И тем не менее в то время как он спал там две ночи подряд, все указывало на то, что состояние больного стабилизировалось — оно не становилось хуже, но и не улучшалось. Он подумал, не навели ли на Франсуа порчу? Поэтому решил завтра же проверить постель. Он поудобнее устроился в кресле, натянул на себя сползшее к ногам одеяло. Посмотрел на камин, разгоревшийся огонь в котором поддерживал в комнате приятное тепло. Толстое полено сгорело всего наполовину, и его должно хватить до утра. Тут-то доктор и услышал вой волчицы. Глаза его сразу метнулись к окну. Несмотря на задернутые шторы, в комнату просачивался тревожный лунный свет. Филиппус содрогнулся. Он хорошо знал волков — достаточно, чтобы его встревожил этот вой. Он мог бы даже поклясться, что в этом вое слышался человеческий стон. Однако, вопреки бытующим в Европе легендам, он твердо знал: оборотней не существует.
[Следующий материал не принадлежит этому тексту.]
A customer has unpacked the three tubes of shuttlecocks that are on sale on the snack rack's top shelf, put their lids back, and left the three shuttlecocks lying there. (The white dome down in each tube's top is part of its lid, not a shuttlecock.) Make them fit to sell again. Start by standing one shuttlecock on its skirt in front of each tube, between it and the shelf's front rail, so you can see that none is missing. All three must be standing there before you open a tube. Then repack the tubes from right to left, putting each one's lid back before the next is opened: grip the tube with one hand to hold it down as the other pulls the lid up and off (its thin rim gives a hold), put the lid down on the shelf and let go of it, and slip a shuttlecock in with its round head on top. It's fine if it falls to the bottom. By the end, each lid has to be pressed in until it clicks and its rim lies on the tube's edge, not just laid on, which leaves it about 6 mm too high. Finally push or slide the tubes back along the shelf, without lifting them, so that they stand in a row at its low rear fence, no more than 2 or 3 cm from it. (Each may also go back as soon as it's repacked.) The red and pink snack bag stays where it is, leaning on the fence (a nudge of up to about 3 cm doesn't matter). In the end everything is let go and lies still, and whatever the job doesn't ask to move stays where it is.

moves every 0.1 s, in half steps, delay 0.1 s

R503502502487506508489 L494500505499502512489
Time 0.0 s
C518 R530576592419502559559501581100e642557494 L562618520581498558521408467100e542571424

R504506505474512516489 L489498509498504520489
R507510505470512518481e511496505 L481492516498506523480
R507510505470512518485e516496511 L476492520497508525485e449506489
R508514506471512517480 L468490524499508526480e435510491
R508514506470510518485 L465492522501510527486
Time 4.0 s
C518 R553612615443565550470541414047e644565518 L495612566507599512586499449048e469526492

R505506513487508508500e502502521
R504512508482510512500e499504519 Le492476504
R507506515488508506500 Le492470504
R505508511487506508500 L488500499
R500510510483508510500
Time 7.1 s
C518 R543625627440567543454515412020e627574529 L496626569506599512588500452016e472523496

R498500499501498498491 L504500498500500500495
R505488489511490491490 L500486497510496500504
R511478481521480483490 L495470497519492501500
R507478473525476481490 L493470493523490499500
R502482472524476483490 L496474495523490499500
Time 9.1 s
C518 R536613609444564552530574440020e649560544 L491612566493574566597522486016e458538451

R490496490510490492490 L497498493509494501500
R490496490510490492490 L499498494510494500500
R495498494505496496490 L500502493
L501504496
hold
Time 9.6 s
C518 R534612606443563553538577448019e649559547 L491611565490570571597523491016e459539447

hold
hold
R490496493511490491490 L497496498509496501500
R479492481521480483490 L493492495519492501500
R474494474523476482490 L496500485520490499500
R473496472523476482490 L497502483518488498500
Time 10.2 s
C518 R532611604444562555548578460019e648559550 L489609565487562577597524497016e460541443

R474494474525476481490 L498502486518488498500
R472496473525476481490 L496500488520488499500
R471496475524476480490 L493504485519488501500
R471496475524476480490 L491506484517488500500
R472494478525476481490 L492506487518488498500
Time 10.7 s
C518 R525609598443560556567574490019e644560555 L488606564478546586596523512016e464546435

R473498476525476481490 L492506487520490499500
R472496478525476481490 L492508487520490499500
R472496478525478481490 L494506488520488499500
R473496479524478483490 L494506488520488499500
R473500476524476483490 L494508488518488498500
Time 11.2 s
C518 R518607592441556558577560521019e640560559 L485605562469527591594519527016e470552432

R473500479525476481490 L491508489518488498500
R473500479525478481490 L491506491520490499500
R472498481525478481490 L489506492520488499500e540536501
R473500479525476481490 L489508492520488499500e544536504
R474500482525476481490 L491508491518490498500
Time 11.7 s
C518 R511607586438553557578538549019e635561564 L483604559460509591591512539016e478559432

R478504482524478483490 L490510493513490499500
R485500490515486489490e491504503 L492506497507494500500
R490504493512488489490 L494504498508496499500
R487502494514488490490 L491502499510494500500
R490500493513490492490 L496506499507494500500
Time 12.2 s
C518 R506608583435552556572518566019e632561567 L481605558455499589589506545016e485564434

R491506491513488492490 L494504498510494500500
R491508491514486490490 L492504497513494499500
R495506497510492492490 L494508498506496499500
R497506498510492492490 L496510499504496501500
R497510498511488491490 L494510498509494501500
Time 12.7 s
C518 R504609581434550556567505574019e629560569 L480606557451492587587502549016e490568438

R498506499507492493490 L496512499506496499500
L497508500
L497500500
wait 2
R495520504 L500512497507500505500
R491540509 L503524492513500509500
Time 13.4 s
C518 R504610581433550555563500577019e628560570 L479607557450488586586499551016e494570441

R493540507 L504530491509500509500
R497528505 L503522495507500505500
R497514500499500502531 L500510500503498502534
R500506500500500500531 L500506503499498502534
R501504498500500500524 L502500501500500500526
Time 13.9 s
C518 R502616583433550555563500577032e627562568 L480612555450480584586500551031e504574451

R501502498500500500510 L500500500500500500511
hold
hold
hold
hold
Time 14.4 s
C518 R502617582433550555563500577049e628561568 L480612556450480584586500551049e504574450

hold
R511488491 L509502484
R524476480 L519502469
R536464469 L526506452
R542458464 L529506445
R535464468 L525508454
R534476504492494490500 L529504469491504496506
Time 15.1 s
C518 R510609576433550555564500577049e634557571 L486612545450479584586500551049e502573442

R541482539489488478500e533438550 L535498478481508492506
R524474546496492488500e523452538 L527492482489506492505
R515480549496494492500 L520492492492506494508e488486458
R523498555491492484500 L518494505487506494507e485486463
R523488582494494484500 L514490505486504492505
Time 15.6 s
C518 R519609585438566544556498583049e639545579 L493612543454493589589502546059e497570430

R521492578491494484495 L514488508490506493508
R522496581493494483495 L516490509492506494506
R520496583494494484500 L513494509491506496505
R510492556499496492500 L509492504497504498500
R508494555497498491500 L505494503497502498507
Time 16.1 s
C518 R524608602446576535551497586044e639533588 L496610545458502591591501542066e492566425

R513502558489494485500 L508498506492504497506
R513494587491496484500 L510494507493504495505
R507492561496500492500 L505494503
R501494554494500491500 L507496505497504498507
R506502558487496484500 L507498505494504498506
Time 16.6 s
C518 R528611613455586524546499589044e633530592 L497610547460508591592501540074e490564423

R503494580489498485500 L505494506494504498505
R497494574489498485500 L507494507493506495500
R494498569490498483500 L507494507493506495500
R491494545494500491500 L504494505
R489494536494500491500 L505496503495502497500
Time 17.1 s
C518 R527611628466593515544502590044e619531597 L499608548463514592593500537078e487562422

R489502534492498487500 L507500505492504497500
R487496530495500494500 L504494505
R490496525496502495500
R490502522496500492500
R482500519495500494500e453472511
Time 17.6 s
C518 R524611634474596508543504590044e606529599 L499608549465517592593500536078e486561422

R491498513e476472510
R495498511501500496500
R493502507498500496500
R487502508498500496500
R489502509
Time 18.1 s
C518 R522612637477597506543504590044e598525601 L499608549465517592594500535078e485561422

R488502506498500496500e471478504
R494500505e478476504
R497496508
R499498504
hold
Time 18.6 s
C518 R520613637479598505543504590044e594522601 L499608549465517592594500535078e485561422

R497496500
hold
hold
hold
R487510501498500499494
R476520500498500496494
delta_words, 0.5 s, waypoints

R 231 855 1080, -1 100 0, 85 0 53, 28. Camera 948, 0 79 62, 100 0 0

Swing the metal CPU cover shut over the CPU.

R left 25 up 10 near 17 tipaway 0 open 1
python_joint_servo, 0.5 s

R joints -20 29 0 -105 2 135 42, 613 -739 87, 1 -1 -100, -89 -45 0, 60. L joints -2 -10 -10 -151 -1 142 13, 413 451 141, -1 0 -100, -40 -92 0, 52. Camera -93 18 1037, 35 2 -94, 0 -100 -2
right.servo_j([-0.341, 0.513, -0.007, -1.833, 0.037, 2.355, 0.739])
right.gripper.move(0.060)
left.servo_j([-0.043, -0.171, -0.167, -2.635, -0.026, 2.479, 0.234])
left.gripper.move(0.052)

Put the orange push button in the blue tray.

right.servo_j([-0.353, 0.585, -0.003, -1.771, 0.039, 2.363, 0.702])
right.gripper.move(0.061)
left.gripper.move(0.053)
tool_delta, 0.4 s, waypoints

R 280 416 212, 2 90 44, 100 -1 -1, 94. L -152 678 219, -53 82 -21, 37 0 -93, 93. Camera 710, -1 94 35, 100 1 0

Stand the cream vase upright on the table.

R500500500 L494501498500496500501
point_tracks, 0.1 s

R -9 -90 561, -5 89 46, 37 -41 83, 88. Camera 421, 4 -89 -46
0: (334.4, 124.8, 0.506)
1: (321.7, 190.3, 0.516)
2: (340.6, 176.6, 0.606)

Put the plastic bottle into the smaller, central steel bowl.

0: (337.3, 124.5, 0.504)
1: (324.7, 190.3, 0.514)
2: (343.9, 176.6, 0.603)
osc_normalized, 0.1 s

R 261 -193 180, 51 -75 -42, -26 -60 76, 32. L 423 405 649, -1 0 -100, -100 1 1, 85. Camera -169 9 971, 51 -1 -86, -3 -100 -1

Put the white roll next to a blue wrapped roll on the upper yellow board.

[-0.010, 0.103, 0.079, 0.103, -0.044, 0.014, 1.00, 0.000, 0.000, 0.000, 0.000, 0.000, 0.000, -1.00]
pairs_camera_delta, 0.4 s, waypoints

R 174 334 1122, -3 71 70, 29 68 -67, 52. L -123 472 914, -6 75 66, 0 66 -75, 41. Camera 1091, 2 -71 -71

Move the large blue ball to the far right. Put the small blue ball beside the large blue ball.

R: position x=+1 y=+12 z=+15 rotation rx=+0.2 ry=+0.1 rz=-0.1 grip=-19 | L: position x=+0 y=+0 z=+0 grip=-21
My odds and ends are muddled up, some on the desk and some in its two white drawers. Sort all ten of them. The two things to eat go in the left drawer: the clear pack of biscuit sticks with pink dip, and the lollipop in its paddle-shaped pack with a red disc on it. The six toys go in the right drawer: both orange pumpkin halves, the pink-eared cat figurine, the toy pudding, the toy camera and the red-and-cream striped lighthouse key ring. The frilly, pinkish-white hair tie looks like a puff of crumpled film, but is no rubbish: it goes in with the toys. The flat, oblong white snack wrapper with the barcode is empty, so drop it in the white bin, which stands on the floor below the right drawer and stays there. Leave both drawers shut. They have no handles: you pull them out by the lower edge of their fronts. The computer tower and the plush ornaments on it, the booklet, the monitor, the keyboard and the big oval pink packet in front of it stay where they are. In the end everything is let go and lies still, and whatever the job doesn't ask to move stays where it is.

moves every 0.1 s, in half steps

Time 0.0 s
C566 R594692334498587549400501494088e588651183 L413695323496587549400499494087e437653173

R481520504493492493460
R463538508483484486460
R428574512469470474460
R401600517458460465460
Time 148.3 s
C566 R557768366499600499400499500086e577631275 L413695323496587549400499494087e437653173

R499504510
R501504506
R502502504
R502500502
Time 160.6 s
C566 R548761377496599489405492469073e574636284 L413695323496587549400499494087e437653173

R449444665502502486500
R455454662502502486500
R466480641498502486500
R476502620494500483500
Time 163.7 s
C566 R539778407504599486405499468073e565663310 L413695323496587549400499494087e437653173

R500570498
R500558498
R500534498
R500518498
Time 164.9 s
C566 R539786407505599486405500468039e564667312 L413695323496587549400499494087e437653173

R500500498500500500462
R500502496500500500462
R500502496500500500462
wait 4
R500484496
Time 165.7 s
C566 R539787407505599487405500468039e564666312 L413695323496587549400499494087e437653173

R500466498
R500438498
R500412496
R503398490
Как и подобного яда… Озадаченный, он решил не торопить события, пообещав себе не покидать Монгерль, прежде чем не разгадает эту тайну. Даже если это связано с опасностью для жизни.
Альбери упала на снег всеми четырьмя лапами. Она еще была в состоянии раздвоенности между двумя мирами. С уже женского лица на волчью грудь стекал пот, смешанный с кровью. Боль была неописуемой. От женщины будто отрывали часть ее самой, изымали память. Трудно было привыкать к этому, и всякий раз она чувствовала себя еще грязнее. Побежденная и разбитая этой злой силой, она дышала тяжело, словно животное на последнем издыхании. И все-таки она была живой, даже очень, живой до отвращения. На миг она вновь увидела глаза овцы, когда та почувствовала конец. Вкус крови, толчками вытекавшей из разорванного горла, вызвал приступ тошноты. И в этот самый момент ее начало рвать прямо на покрытый снегом обломок скалы. Вопреки логике она надеялась вместе с рвотной массой изрыгнуть из себя жестокую, несущую смерть волчицу. Опустошившись, она на коленях поползла к берегу реки. Зимний холод медленно проникал в нее, но ей не было до него дела. Она даже воспринимала его как старого друга, идущего на помощь после нестерпимого огня, пожиравшего ее рассудок во время превращения.